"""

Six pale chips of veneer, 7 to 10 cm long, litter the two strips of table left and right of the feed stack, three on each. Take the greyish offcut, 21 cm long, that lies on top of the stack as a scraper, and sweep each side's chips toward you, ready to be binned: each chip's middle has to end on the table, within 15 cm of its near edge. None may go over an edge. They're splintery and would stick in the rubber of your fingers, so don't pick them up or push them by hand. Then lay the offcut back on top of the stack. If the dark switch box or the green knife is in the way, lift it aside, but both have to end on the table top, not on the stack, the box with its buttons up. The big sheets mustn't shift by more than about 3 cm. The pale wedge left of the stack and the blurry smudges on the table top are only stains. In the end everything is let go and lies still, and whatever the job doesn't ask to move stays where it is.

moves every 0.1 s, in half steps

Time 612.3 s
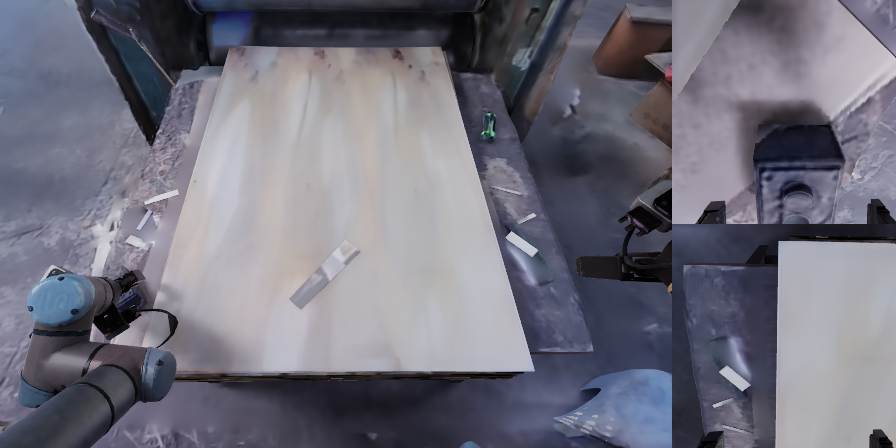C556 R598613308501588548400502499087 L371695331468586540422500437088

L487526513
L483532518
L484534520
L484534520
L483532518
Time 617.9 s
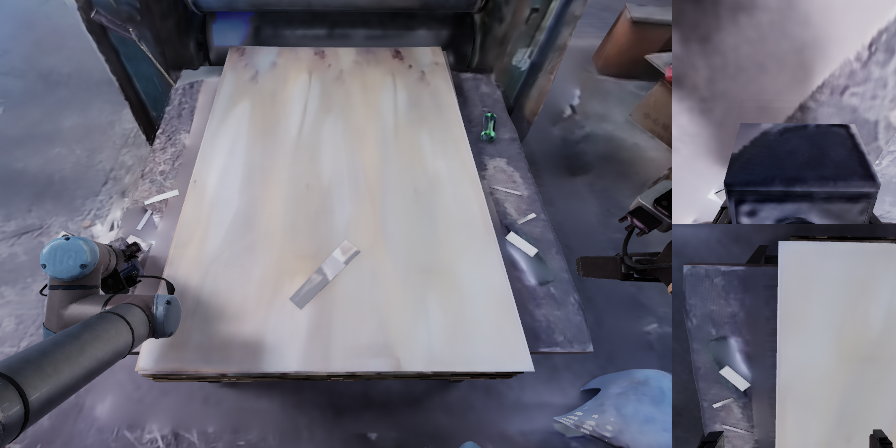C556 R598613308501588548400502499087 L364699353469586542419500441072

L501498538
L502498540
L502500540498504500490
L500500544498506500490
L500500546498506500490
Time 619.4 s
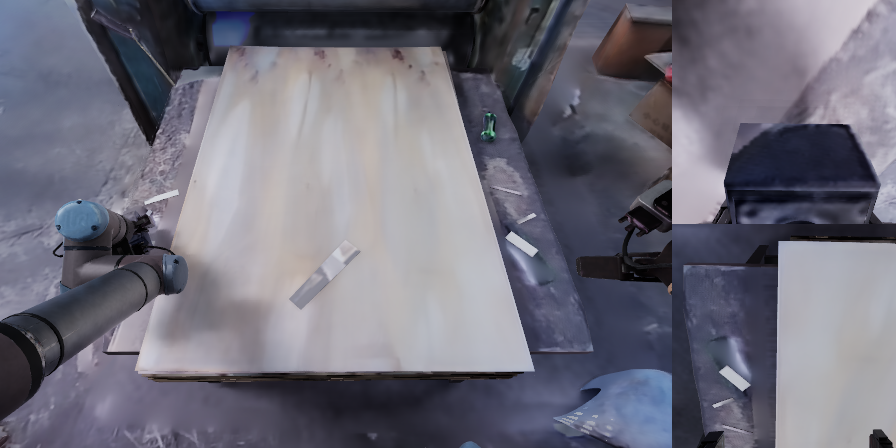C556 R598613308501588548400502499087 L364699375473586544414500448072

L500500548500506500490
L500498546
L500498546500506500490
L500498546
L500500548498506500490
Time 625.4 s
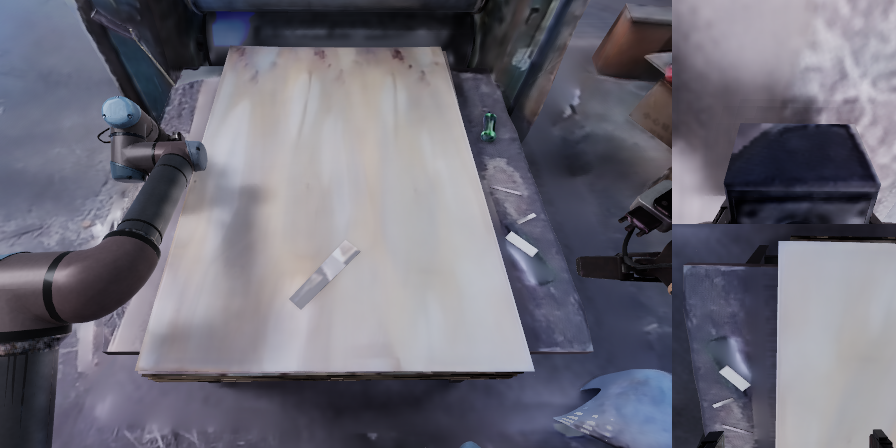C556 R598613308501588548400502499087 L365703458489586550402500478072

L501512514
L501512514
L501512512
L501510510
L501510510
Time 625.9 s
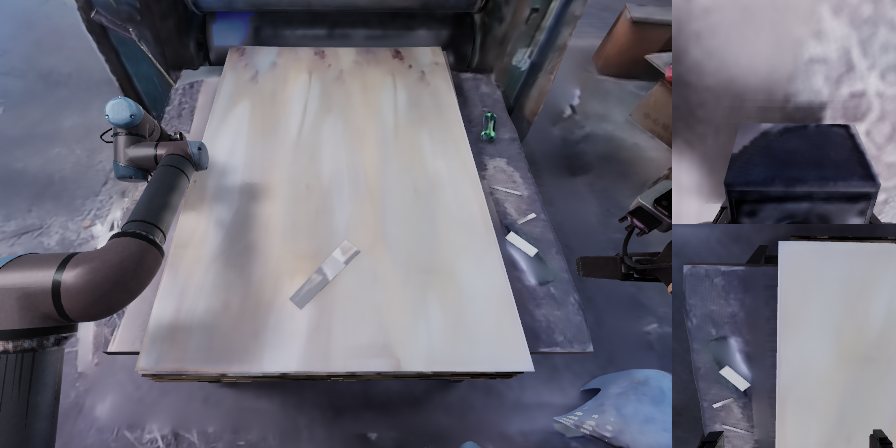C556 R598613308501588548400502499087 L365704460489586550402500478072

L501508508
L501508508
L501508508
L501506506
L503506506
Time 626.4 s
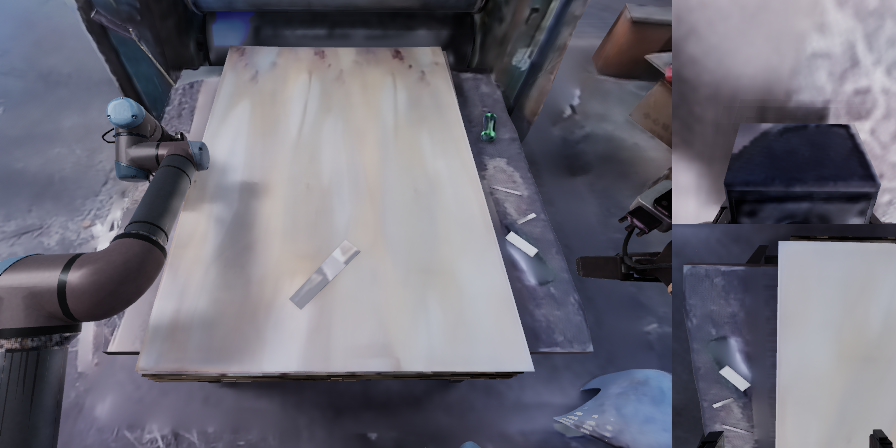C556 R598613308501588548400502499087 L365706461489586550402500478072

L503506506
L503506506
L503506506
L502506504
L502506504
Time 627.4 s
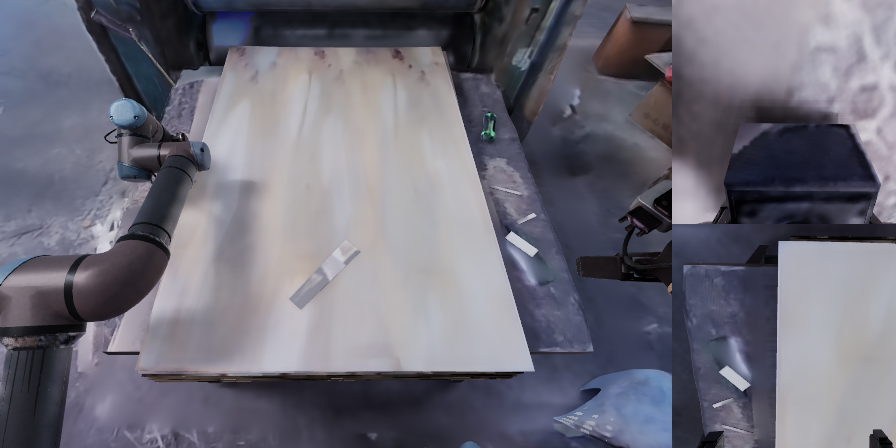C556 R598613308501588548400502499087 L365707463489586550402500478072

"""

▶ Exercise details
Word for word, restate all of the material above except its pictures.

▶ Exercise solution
Six pale chips of veneer, 7 to 10 cm long, litter the two strips of table left and right of the feed stack, three on each. Take the greyish offcut, 21 cm long, that lies on top of the stack as a scraper, and sweep each side's chips toward you, ready to be binned: each chip's middle has to end on the table, within 15 cm of its near edge. None may go over an edge. They're splintery and would stick in the rubber of your fingers, so don't pick them up or push them by hand. Then lay the offcut back on top of the stack. If the dark switch box or the green knife is in the way, lift it aside, but both have to end on the table top, not on the stack, the box with its buttons up. The big sheets mustn't shift by more than about 3 cm. The pale wedge left of the stack and the blurry smudges on the table top are only stains. In the end everything is let go and lies still, and whatever the job doesn't ask to move stays where it is.

moves every 0.1 s, in half steps

Time 612.3 s
C556 R598613308501588548400502499087 L371695331468586540422500437088

L487526513
L483532518
L484534520
L484534520
L483532518
Time 617.9 s
C556 R598613308501588548400502499087 L364699353469586542419500441072

L501498538
L502498540
L502500540498504500490
L500500544498506500490
L500500546498506500490
Time 619.4 s
C556 R598613308501588548400502499087 L364699375473586544414500448072

L500500548500506500490
L500498546
L500498546500506500490
L500498546
L500500548498506500490
Time 625.4 s
C556 R598613308501588548400502499087 L365703458489586550402500478072

L501512514
L501512514
L501512512
L501510510
L501510510
Time 625.9 s
C556 R598613308501588548400502499087 L365704460489586550402500478072

L501508508
L501508508
L501508508
L501506506
L503506506
Time 626.4 s
C556 R598613308501588548400502499087 L365706461489586550402500478072

L503506506
L503506506
L503506506
L502506504
L502506504
Time 627.4 s
C556 R598613308501588548400502499087 L365707463489586550402500478072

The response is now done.